When I look at the Southeast Asian yield curve complex, I’m somewhat staggered by the most standout optic: Thailand’s 10-year government bond, which at 2.36% trades substantially through the like-tenor point on the US Treasury yield curve, which printed at 2.88% as this column was being written.

There are reasons for this wide spread relationship, although one wonders quite whether these reasons will hold over the course of this year.

One of the primary reasons is low inflation, as well as persistently weak domestic demand.
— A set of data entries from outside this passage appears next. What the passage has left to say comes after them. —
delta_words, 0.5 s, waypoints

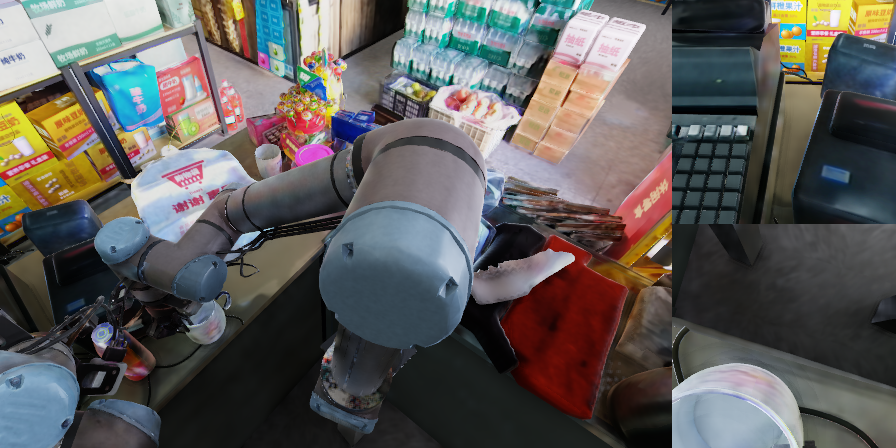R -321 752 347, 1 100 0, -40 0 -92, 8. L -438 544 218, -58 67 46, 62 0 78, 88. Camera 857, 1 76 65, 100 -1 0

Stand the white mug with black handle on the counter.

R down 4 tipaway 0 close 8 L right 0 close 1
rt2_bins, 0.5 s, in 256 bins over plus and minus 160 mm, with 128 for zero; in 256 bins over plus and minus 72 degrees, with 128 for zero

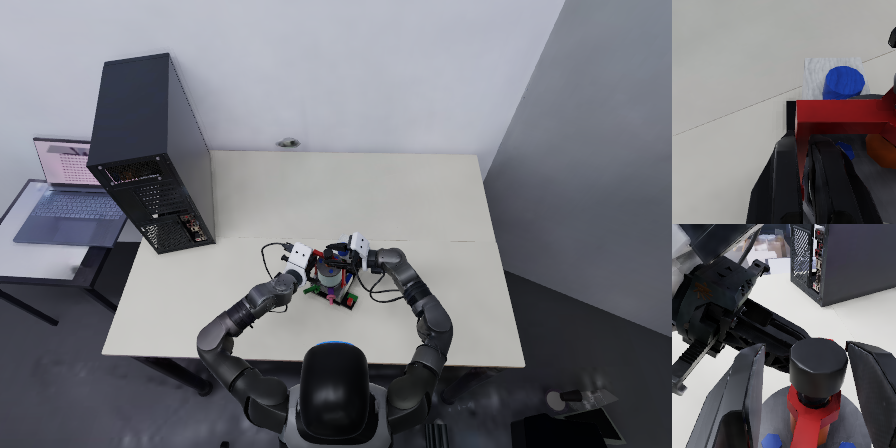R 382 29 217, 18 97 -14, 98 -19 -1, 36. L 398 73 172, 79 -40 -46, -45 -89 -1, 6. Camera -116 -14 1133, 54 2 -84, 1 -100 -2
In terms of its Southeast Asian peer group, Thailand’s GDP came in as a damp squib of 4% last year, underperforming its neighbours, although that rate wouldn’t be regarded as too shabby if such a rate of growth were to be achieved in the developed economies.
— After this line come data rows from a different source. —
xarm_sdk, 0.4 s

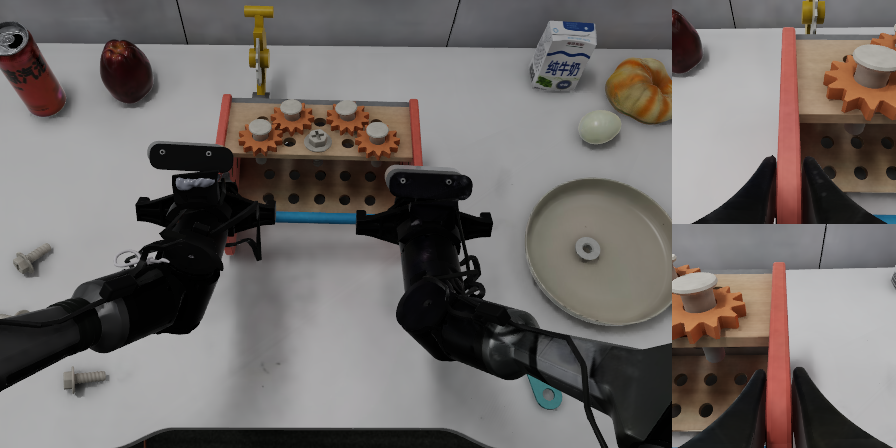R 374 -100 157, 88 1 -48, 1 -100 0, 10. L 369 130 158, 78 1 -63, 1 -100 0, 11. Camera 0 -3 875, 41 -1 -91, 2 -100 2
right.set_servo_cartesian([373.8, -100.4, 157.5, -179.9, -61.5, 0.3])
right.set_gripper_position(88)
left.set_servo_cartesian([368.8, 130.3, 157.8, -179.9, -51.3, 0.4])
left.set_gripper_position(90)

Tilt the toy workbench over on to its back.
The benchmark one-day repurchase rate is hovering around its all-time low of 1.5% and that rate appears unlikely to change given Thailand’s miniscule inflation rate which came in at an annualized 0.42% last month, undershooting analysts’ forecasts of a 0.69% gain.
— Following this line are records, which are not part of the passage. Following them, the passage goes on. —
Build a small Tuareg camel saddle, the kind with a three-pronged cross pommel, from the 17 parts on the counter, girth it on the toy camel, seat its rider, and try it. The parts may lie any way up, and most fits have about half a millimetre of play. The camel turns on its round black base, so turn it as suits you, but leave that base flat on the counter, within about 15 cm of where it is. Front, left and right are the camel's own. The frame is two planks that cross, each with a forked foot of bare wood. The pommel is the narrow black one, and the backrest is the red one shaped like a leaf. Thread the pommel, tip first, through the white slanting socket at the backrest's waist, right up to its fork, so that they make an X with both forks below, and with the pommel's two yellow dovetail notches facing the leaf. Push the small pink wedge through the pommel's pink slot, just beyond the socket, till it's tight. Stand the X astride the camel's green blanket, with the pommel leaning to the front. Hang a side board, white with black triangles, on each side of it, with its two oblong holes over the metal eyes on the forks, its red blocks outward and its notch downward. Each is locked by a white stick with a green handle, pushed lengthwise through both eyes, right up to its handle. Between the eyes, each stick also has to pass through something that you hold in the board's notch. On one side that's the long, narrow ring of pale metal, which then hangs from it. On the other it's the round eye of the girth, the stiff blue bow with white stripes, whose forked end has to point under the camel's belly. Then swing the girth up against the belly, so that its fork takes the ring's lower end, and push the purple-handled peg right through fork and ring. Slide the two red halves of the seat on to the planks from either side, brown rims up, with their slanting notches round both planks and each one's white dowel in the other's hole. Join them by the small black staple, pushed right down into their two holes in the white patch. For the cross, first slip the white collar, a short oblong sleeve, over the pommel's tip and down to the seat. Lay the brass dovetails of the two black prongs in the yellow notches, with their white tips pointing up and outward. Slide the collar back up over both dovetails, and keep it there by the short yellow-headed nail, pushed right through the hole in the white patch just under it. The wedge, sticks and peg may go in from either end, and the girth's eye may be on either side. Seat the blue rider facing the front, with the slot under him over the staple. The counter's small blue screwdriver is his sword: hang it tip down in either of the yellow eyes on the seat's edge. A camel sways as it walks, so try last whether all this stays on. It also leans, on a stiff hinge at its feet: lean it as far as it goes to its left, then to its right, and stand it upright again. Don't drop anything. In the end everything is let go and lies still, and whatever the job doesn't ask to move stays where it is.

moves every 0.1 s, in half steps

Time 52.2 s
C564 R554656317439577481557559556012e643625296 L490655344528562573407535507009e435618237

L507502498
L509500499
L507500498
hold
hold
In certain respects, Thailand faces problems which quite a few of its Southeast Asian peers would consider themselves lucky to own. The country has experienced a consistently appreciating exchange rate to the currencies of its major trading partners, runs the region’s biggest current account surplus, sits on a US$200 billion pile of reserves, and would indeed welcome the prospect of capital outflows to take some strain off the ever-appreciating baht.

It will probably take quite a lot to shift the “problems” in a hurry, particularly the disinflationary dynamic, as Japan has discovered following years of aggressively loose monetary policy. Indeed, given all of these cohabiting dynamics it might have been reasonable to place Thailand on the list of countries which might have been candidates for moving to negative interest rate territory.

But somehow I doubt whether the deep discount on Thai bond yields versus the risk-free US Treasury curve will hold as the Federal Reserve moves this year, with newly installed Fed chairman Jerome Powell flagging the likelihood of four rate rises in 2018.

That would be on the view that there will be a degree of capital flight out of the Thai government bond market as medium to long end rates normalize in the US debt market complex. That in fact would take the strengthening pressure off the Baht and might encourage a modicum of imported inflation – just what the Thai monetary authorities have been seeking.

There is another vague risk factor surrounding the Thai currency and its rates market, and that is the fact that the country runs a US$20 billion-odd annual trade surplus with the US. Although President Donald Trump has so far acted on his campaign pledge on tariffs just to the steel and aluminum markets, there are fears that he will attempt to chip away at what he regards as egregious US trade deficits elsewhere.

For that reason I anticipate increased volatility in Asian local currency bond markets and imagine that selling five-year Thai CDS against regional peers based on its outright richness is a worthwhile gambit.